For human polyomaviruses with seroprevalence below 95%, we investigated the relationship between the genetic contribution to serostatus and humoral immune response in seropositive individuals. Whereas the quantitative approach is purely looking at immune response in infected individuals, the case-control study design has the potential to also uncover genetic loci involved in susceptibility to infection. Our meta-analysis results suggest very similar genetic contributions to the continuous (quantitative) and binary (case-control) phenotypes, with comparable statistical strength. The same variable genetic loci in HLA class II, FUT2 and STING1 were found to be associated with JCPyV6 and MCPyV serostatus and IgG levels. These similarities in the results could be explained by the impossibility of being able to differentiate between individuals who were never infected and individuals who were infected but had an extremely weak antibody response.

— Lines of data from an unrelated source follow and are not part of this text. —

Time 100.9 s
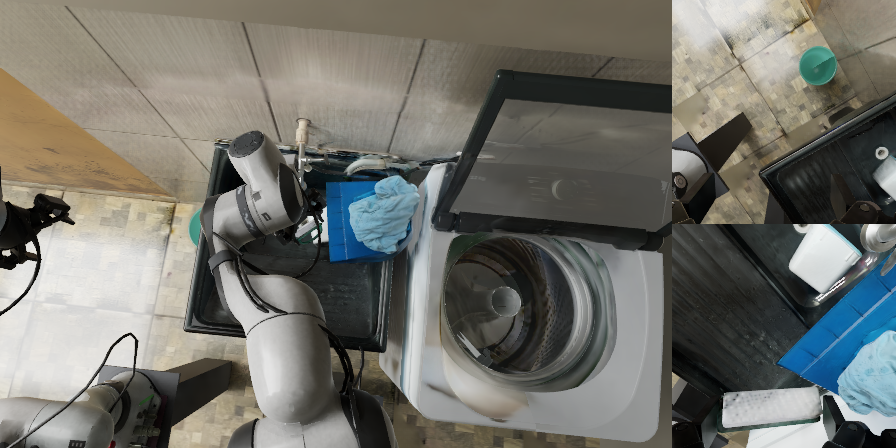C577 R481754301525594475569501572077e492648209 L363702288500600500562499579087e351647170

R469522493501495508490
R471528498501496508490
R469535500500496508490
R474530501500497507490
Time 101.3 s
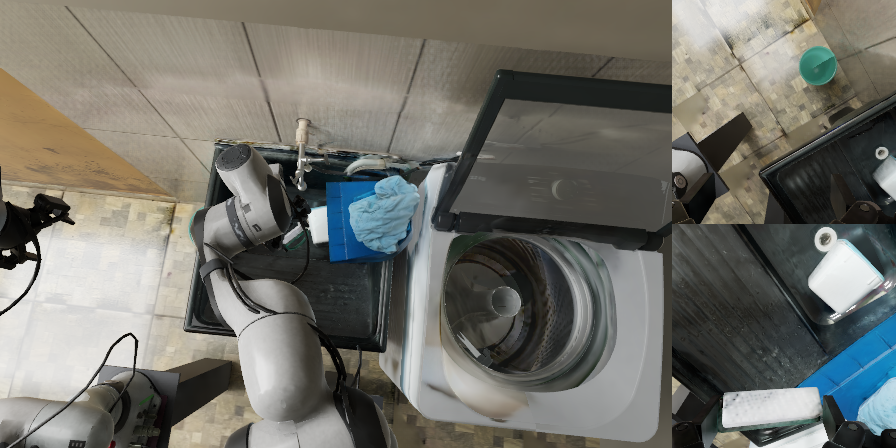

Here we report the first meta-analyses aiming to identify human genetic determinants of the humoral immune response against multiple polyomaviruses. Statistically combining data from CoLaus, GRAS and a subset of the UKB, allowed us to run analyses on a total of 15,660 individuals of European ancestry. This provided greater statistical power and a more accurate estimate of the underlying effects, also reducing the risk of false-negative results. Some limitations need however to be considered. First, we did not have serological data for all five polyomaviruses in each cohort. Second, the meta-analyses relied on summary statistics derived from independently computed GWAS, which might result in biases due to differences in the design, analysis and conduct of the individual studies. Third, our analyses were restricted to individuals of European ancestry, which limits the generalizability of our results. Finally, as mentioned above, individuals with very low IgG levels were excluded from the quantitative association analyses, due to the impossibility of distinguishing them from truly seronegative (i.e. never infected) study participants; this resulted in reduced statistical power.
In summary, we here report strong associations of HLA class II, FUT2, STING1, and MUC1 genetic variants with the intensity of the humoral IgG response to multiple human polyomaviruses. Together, these results demonstrate the modulating contribution of host genetic variation to the individual response against some of the most prevalent human viruses.
Data Availability
Full meta-analyses association results are available for download from Zenodo.